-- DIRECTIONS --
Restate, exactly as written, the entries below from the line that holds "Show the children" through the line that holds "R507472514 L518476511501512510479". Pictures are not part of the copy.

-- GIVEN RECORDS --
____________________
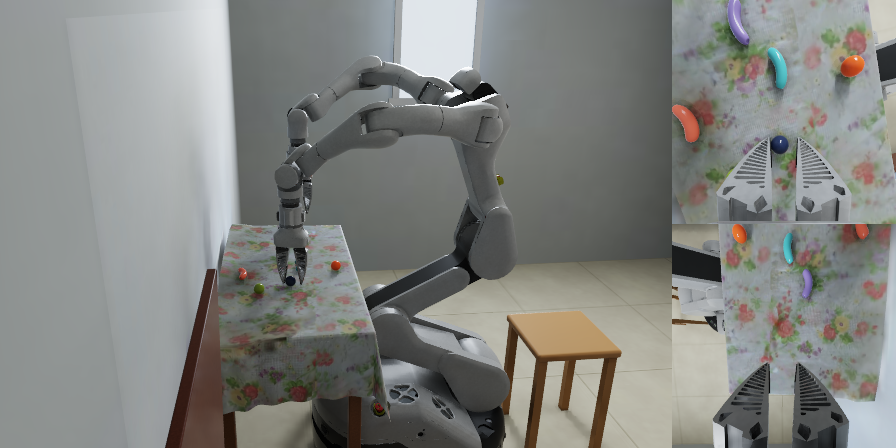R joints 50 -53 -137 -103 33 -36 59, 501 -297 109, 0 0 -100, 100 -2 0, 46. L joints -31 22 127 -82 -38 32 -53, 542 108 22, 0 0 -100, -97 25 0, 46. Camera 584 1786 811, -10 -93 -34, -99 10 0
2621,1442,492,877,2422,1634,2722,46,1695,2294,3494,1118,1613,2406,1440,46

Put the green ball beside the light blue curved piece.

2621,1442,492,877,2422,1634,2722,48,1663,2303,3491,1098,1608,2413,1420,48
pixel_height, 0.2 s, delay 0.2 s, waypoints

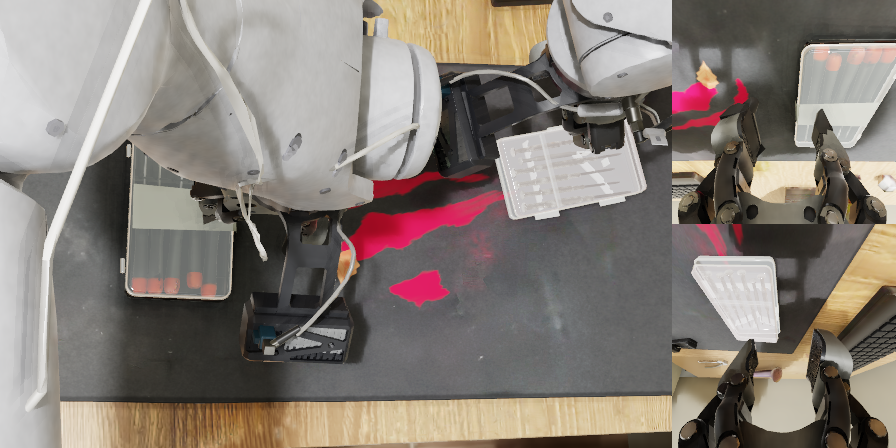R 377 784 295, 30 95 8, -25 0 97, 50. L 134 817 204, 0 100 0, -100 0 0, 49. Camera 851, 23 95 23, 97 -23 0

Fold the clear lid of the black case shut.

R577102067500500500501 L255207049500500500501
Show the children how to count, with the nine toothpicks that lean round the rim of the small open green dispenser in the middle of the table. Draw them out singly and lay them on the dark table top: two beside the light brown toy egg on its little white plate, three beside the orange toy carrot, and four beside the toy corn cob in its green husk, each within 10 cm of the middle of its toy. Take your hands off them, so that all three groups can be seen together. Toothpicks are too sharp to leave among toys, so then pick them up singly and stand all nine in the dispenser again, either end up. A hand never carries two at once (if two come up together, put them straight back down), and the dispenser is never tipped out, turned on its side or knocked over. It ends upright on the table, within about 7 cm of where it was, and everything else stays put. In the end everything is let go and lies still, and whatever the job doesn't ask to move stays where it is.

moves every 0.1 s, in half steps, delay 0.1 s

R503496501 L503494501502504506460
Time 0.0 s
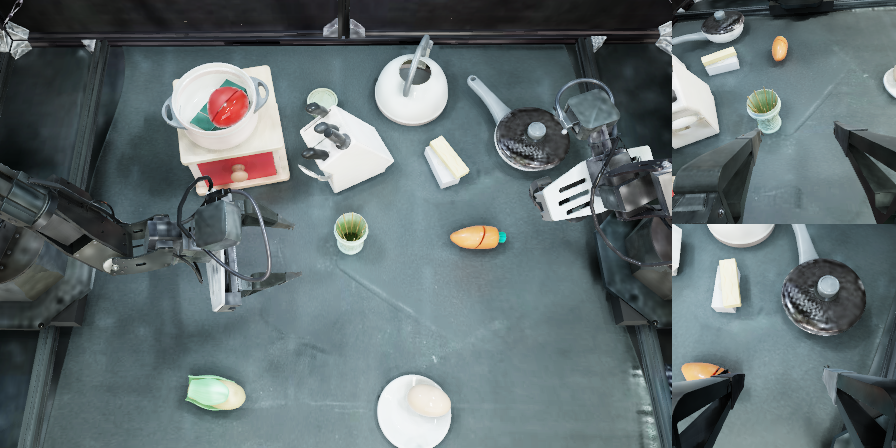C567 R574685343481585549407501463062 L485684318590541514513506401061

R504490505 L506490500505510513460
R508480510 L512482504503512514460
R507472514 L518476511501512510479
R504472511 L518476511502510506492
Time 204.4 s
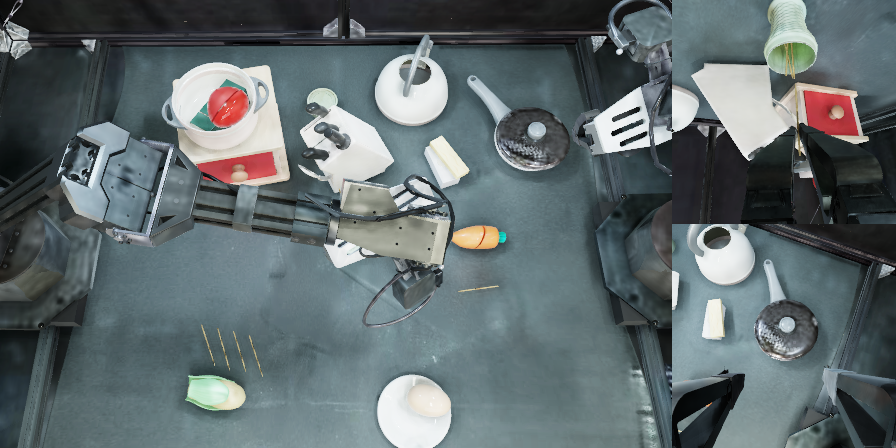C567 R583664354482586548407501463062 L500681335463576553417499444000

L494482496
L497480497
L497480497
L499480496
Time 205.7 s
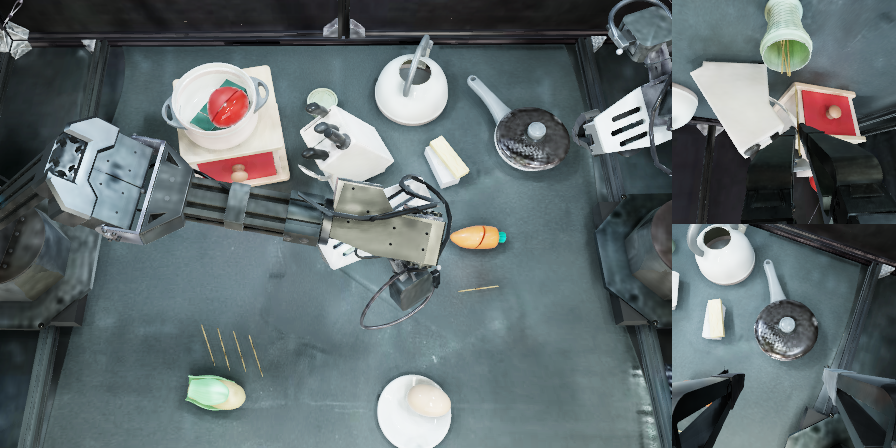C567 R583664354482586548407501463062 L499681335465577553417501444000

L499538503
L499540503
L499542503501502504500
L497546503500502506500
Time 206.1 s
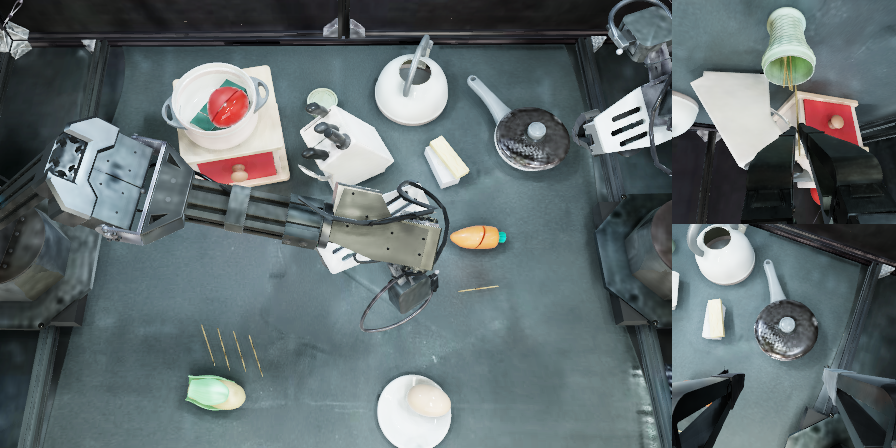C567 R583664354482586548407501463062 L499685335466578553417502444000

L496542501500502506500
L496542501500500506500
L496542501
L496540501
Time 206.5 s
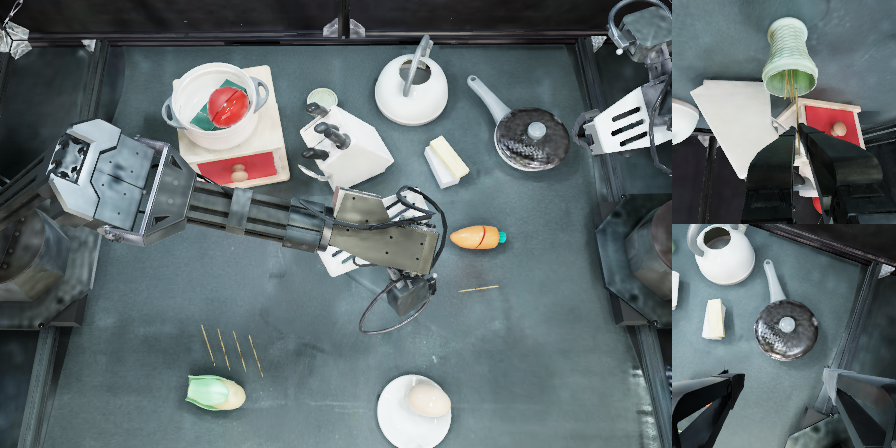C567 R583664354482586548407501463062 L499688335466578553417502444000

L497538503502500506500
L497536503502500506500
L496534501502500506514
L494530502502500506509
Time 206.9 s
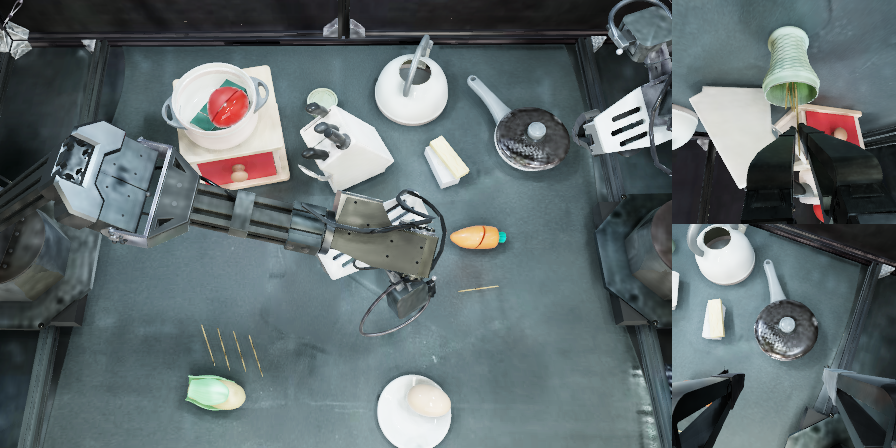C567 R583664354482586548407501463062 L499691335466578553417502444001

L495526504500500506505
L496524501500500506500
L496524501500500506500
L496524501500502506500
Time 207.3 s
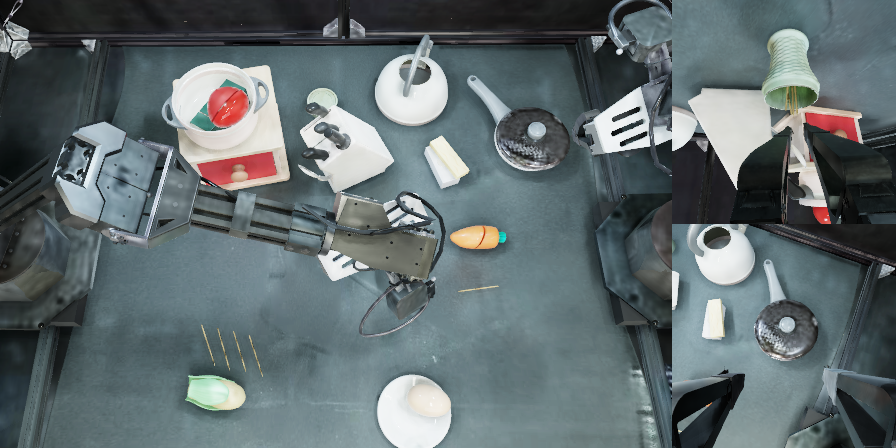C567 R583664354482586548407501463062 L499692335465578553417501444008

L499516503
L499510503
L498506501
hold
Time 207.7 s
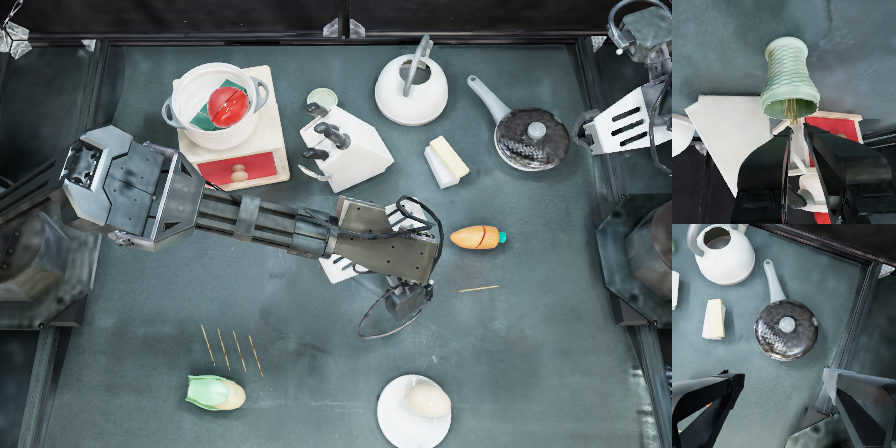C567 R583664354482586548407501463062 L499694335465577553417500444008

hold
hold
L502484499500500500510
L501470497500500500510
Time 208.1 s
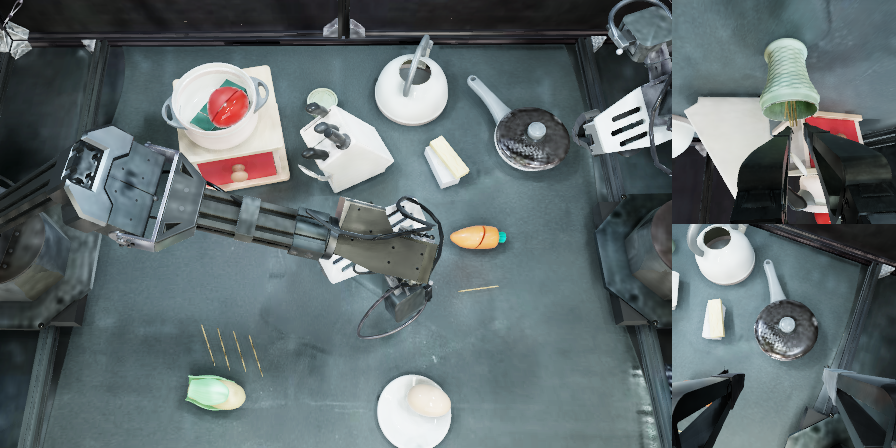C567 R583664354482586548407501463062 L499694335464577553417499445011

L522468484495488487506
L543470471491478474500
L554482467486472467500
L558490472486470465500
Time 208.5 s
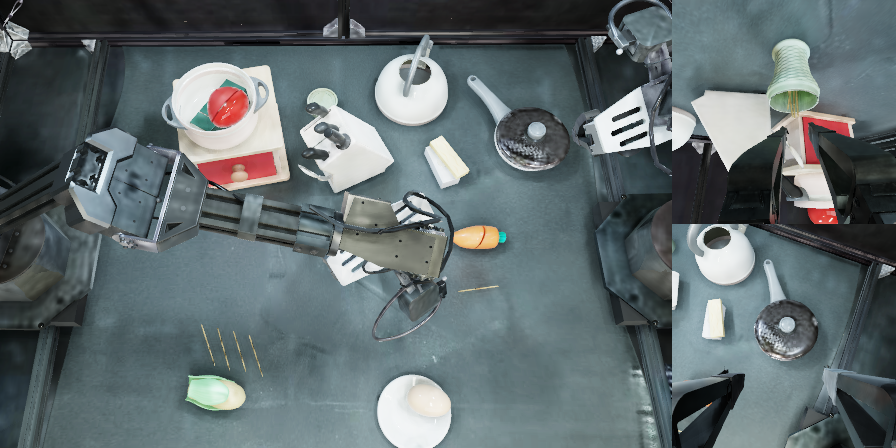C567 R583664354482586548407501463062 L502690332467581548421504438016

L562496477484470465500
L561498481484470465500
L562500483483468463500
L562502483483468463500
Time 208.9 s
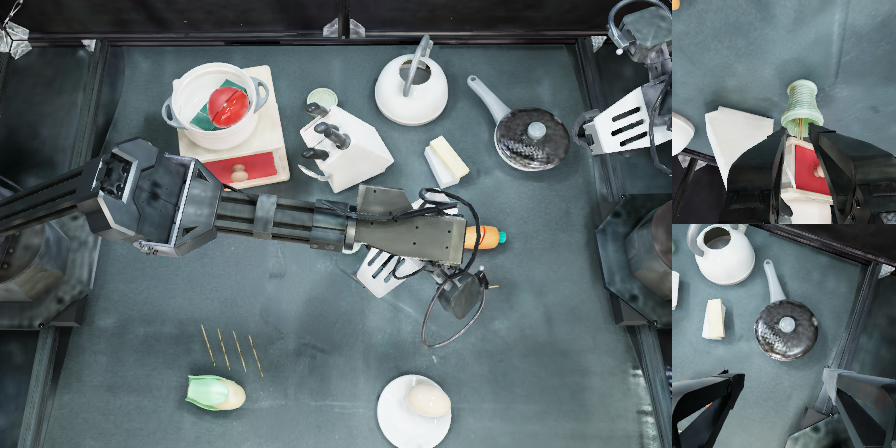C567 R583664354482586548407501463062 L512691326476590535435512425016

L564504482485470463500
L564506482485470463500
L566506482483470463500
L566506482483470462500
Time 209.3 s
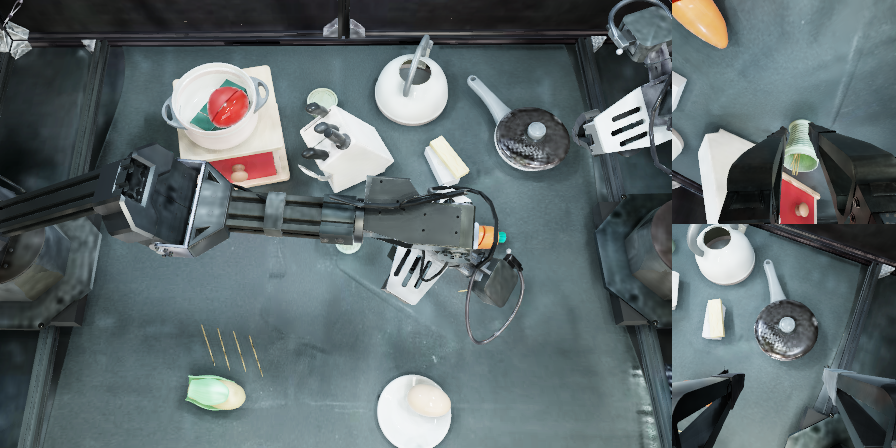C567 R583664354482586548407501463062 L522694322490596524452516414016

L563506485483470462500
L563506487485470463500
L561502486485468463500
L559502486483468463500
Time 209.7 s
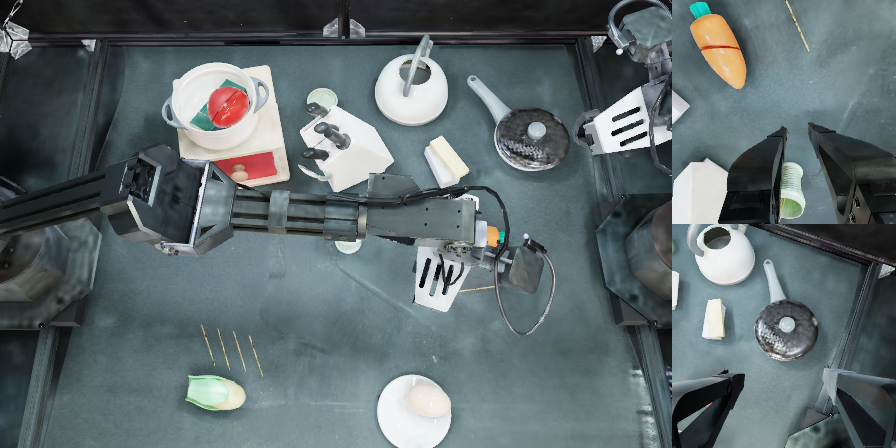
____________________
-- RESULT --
Show the children how to count, with the nine toothpicks that lean round the rim of the small open green dispenser in the middle of the table. Draw them out singly and lay them on the dark table top: two beside the light brown toy egg on its little white plate, three beside the orange toy carrot, and four beside the toy corn cob in its green husk, each within 10 cm of the middle of its toy. Take your hands off them, so that all three groups can be seen together. Toothpicks are too sharp to leave among toys, so then pick them up singly and stand all nine in the dispenser again, either end up. A hand never carries two at once (if two come up together, put them straight back down), and the dispenser is never tipped out, turned on its side or knocked over. It ends upright on the table, within about 7 cm of where it was, and everything else stays put. In the end everything is let go and lies still, and whatever the job doesn't ask to move stays where it is.

moves every 0.1 s, in half steps, delay 0.1 s

R503496501 L503494501502504506460
Time 0.0 s
C567 R574685343481585549407501463062 L485684318590541514513506401061

R504490505 L506490500505510513460
R508480510 L512482504503512514460
R507472514 L518476511501512510479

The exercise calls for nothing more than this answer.